Tuesday, October 2, 2012

End of Summer Glare

I love it. I love the first touch of fall because it means my summer suffering is almost over.  I know it sounds odd, ungrateful, or just plain stupid coming from someone living under sheets of wet and grey for several months out of the year, but summer gets old fast. Unblinking, it insists we look it squarely in the face and rejoice.  Yeah, well, not what I moved up North for.  I'm grateful on behalf of my tomatoes.  That's about it. Too flat. The light is too flat. Shadows too sharp. Summer presses down on the brain, squishing thought, expelling romance.  A big, dumb grin of peonies and ox-eye daisies. 

Anemone hupehensis 'Prince Henry'
OK, maybe summer isn't THAT bad.   Tactless, promiscuous.  But throws a good party.  And many flowers that are said to bloom in fall, actually begin in late summer.
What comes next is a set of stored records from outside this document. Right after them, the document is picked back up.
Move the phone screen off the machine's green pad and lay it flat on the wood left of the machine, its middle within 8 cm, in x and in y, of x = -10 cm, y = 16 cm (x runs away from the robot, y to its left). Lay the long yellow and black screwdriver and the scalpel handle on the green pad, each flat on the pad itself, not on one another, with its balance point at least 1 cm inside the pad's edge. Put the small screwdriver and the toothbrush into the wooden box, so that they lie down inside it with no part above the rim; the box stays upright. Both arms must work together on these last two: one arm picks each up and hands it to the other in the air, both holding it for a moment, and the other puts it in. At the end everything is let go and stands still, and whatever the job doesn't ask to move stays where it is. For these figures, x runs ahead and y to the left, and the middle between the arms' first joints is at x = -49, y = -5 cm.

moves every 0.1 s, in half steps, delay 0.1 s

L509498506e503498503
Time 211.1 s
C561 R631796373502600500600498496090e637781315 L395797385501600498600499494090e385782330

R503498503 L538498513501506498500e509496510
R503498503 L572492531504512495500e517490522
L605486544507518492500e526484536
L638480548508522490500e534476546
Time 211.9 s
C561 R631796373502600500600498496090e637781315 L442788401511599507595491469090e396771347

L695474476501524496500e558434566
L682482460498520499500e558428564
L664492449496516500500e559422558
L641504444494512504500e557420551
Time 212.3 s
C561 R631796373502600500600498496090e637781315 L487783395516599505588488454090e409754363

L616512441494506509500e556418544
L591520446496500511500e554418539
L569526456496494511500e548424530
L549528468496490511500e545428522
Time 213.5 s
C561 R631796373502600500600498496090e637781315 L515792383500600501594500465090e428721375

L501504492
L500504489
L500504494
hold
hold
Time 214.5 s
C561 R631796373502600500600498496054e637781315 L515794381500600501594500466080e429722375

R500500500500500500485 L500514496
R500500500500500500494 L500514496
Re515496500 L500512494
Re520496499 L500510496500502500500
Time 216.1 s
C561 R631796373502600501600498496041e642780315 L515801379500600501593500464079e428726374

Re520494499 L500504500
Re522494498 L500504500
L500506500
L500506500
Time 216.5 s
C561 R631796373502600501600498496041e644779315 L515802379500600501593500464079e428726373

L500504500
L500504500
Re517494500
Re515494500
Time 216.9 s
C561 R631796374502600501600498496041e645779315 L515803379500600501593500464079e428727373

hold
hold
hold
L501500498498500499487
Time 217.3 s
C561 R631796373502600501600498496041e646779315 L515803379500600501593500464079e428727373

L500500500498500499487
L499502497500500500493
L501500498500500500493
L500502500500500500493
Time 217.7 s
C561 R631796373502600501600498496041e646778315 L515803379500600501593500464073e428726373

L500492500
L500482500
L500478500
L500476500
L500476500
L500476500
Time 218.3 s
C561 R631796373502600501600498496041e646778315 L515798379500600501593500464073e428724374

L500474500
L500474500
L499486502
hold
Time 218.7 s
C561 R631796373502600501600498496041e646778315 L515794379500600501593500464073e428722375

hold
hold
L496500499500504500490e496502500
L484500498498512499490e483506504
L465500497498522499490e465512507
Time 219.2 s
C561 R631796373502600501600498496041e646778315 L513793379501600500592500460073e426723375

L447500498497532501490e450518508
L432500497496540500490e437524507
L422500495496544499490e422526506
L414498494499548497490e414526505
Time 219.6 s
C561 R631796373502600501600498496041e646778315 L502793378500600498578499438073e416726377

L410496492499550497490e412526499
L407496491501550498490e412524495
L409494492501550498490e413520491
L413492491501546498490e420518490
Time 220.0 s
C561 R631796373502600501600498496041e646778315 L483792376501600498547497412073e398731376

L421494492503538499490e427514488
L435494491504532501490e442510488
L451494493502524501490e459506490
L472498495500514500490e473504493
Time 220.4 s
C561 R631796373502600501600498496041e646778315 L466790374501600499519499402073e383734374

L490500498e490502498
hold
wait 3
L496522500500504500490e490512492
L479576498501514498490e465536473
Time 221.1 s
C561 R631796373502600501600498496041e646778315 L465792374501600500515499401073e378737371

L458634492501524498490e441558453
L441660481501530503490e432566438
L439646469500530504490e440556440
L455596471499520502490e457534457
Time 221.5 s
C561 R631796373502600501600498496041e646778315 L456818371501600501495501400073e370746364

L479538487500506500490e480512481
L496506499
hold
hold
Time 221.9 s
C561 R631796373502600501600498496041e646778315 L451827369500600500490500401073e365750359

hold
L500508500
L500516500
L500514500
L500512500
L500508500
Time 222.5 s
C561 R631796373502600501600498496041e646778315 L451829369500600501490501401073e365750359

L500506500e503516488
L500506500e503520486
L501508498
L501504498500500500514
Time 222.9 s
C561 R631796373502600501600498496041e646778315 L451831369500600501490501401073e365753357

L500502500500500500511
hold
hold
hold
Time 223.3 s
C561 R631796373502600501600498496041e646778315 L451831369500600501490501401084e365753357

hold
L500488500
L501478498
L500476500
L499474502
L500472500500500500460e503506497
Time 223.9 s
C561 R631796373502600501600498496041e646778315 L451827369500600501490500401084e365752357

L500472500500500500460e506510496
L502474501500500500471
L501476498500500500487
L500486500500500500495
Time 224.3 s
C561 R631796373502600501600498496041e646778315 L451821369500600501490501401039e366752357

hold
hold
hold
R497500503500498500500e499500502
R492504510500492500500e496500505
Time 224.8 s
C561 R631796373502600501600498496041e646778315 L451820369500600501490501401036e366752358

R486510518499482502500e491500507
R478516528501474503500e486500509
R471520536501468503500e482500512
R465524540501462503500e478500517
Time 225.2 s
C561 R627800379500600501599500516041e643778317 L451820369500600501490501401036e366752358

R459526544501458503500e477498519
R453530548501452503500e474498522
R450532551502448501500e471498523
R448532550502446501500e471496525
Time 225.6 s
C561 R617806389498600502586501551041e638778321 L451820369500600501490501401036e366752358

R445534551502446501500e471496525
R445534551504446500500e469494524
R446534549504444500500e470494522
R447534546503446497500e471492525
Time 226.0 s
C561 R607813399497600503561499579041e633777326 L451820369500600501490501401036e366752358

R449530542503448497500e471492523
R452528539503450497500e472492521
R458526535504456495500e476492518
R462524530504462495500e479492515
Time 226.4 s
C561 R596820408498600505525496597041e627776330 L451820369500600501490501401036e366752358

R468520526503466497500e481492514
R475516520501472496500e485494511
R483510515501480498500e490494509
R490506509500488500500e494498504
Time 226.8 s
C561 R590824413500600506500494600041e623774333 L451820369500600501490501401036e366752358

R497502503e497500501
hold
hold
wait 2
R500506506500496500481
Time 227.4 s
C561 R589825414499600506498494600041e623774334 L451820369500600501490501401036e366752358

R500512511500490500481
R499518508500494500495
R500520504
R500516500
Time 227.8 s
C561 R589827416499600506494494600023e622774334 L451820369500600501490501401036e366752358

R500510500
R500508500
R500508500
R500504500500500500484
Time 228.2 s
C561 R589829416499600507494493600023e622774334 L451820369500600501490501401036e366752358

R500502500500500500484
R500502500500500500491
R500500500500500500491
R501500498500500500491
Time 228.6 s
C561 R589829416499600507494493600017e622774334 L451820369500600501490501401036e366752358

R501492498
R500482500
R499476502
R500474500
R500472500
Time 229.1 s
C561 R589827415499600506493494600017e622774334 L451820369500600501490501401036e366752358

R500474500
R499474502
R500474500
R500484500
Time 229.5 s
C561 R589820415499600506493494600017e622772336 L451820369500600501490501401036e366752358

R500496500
Anemones come for the party in July, but stay late for the long talks in September.  I swear they look different this time of year, more intelligent, less perky.  Even a little pensive.  Bonjour Tristesse?  

I originally planted a Blue Mist (or Blue Beard) shrub for fall flowers.  But when it first bloomed, I kept saying, "That's it?  That's all there is?  Just little patches of blue bumps along a stem?"  But softer light, nerves steeled against the constant blanket of bees, and a macro lens bring out the turquoise anthers waving above those purple petals and the blue-green leaves.  An animated boutonniere. 

Caryopteris x clandonensis 'Dark Knight'
Even the unfortunately named "Leadwort" takes on a bit of glamour in the long, autumn light.  Like the peach-colored light bulbs used at the Moulin Rouge because they improve the look of women's skin (or so I've heard), flowers opening against a background of browns, reds and oranges have a kind of glow.


Ceratostigma plumbaginoides





The beginning of fall brings the last days of Chinese Astilbes.  Thanks to a friend who gave me two or three, I went from having the equivalent of a decorative throw-rug to wall-to-wall carpeting.  But it's now that I appreciate them most, when only a few resist brown for a moment more.  Improbable details of color I couldn't see in the summer glare.

Astilbe chinensis
 But fall hasn't taken taken off her coat just yet.  It's only the dawn of October; the woods still wait.